Comey ill-served the public interest
Comey ill-served the public interest. FBI yearlong investigation of Hillary Clinton’s use of a personal email system during her tenure as secretary of state. Evidence indicated that Clinton and her closest colleagues, according to Comey, “were extremely careless in their handling of very sensitive, highly classified information.” Yet, he concluded, “although there is evidence of potential violations of the statutes regarding the handling of classified information, our judgment is that no reasonable prosecutor would bring such a case.”

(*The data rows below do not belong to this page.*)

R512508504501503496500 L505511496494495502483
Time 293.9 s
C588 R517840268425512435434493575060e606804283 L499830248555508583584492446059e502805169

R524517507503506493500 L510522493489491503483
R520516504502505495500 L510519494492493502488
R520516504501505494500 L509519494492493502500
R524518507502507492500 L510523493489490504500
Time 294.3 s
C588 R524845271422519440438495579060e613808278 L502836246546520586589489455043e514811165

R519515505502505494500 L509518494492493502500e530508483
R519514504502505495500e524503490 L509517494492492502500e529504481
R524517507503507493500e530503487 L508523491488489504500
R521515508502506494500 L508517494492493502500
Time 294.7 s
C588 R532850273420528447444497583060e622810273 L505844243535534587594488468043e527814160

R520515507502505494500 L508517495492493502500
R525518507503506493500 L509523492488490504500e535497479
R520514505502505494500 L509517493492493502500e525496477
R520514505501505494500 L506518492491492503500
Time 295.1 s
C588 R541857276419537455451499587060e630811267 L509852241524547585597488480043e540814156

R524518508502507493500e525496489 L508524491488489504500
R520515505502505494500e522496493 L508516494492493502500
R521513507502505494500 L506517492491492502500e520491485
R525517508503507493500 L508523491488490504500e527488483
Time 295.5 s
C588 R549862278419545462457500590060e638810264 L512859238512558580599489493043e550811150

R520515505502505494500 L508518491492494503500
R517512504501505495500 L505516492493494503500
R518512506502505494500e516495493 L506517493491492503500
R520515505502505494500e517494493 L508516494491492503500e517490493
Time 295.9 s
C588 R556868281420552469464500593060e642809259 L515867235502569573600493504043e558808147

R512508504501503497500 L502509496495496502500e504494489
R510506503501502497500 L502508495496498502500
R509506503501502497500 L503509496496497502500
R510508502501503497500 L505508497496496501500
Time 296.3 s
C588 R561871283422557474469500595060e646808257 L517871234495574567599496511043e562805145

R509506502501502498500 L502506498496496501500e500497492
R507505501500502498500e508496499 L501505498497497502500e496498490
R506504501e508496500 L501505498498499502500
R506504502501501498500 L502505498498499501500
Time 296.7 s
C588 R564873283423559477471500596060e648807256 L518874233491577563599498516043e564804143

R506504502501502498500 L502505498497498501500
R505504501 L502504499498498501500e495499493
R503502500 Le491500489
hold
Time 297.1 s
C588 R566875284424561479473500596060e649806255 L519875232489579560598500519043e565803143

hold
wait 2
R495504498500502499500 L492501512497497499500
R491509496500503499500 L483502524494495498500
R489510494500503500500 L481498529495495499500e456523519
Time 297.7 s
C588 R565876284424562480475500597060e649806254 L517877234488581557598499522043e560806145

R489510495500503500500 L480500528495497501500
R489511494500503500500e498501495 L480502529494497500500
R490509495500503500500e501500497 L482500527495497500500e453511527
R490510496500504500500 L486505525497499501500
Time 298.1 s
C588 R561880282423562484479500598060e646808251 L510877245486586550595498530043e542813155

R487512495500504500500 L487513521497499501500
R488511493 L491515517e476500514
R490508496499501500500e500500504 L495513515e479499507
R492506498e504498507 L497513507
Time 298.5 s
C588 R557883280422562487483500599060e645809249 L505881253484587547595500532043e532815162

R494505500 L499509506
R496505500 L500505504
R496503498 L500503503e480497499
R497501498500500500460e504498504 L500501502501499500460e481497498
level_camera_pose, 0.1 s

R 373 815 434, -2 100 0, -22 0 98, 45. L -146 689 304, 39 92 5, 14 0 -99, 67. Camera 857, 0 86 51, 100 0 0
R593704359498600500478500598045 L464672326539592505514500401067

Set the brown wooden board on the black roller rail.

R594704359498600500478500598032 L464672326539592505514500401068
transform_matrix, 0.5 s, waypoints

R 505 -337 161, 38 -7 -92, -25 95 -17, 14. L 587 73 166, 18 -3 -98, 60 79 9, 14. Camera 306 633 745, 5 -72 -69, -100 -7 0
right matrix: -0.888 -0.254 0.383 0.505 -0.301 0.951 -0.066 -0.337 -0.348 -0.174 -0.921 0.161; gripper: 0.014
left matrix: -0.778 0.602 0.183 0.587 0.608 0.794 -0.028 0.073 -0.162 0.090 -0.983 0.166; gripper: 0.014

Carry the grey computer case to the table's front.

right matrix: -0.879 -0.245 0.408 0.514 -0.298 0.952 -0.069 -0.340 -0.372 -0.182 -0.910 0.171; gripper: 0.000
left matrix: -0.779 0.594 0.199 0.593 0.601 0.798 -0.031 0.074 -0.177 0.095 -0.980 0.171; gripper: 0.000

It may be correct that, taking into account all factors, a reasonable prosecutor could have concluded that criminal charges should not be brought against Clinton. But, contrary to Comey’s assurances, the FBI’s findings also provide grounds for a reasonable prosecutor, all things considered, to bring charges. By mischaracterizing the law in what is, in his words, “a case of intense public interest,” Comey ill-served the public interest.
The crux of the matter, Comey argued, was that the FBI had not identified in Clinton’s case, as it had in others the government had prosecuted dealing with the mishandling of classified information, “clearly intentional and willful mishandling of classified information; or vast quantities of materials exposed in such a way as to support an inference of intentional misconduct; or indications of disloyalty to the United States; or efforts to obstruct justice.”
But could no reasonable prosecutor have determined that Clinton’s mishandling of classified information was intentional? Must the mishandling of classified information be intentional to be prosecutable?
Several prominent former prosecutors have weighed in to provide what Comey denied existed: a plausible alternative interpretation of his findings and of the law that would justify a reasonable prosecutor recommending that Attorney General Loretta Lynch indict Hillary Clinton.
In a House hearing on July 7, Rep. Trey Gowdy, himself a former federal prosecutor, elicited from Comey the admission that Clinton made several false public statements: that she had never sent nor received classified information over her private email; that none of the emails she sent or received contained anything marked classified; that she used just one device for emailing; that her lawyers read all emails that went through her private server and were overly inclusive in determining which were work-related; and that she returned all work-related emails to the State Department.
That’s a lot of false public statements. All are self-serving.
Prosecutors use false exculpatory statements as evidence of intent and consciousness of guilt. Combined with her explicit rejection of a government email address, a failure to turn over her emails until, two years out of office, she was compelled by Congress to do so, and the State Department’s finding that it “did not—and would not—approve her exclusive reliance on a personal email account to conduct Department business” because of official restrictions and “security risks,” a reasonable prosecutor, Gowdy maintained, could have found substantial evidence of intent.
But absent a showing of intent, a reasonable prosecutor still would have a respectable case against Clinton, because under the relevant law, intent is not a necessary element of criminal mishandling of classified information. So therefore proving that Comey ill-served the public interest.